Saturday, December 24, 2011

Geniture

The temperature simply would not make up its mind. Not quite freezing and yet warm enough to be a threat. The rain fell relentlessly and the water seemed heavy. Like it wanted to freeze and couldn’t quite get there. Hovering at the freezing level like it was made Yussel think about what the degree was actually. He kept thinking that 273˚ seemed right but that never showed up on the sign at the bank across the street. All it would show was 0˚ or 33˚. That confused him just as it did in science class in school. He never could make sense of a lot that the teacher told him, but he remembered some things. He wished he learned more before the state school told him he had to get out because he was too old. They did not like having to feed him once he got big.

Pushing the shopping cart up under the bridge Yussel looked at the girl riding in it.

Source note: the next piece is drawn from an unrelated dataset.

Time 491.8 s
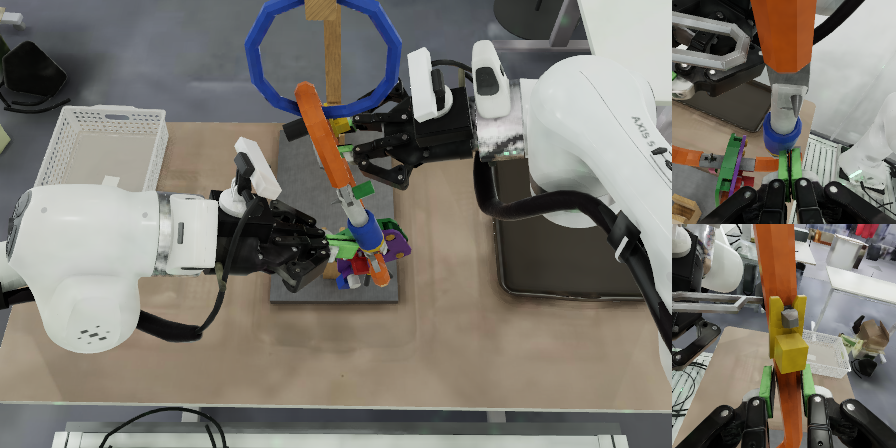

Ekanta looked into the kind eyes of the man who pushed the cart and smiled. She looked at her swollen belly and wondered how that had happened. She did not understand the word “pregnant” that the doctor at the clinic had used. She did not remember doing anything that would cause her to be so fat. There was a movement inside her that sometimes hurt and sometimes felt good…in a special way.

It was all a mystery to her. How she got here under this bridge, and why her father had not come to get her. All she remembered was getting off the large boat and getting lost in the crowd. That was months ago and she could not figure out why anyone would want to come to this awful country. Home was not that bad and she knew people there. Everyone spoke the same language, not like this Amer-a-ka. No one could understand her and the big man she met under the bridge was nice most of the time but he seemed a little bit, well, confused. Oh, Papa! Please come and get me!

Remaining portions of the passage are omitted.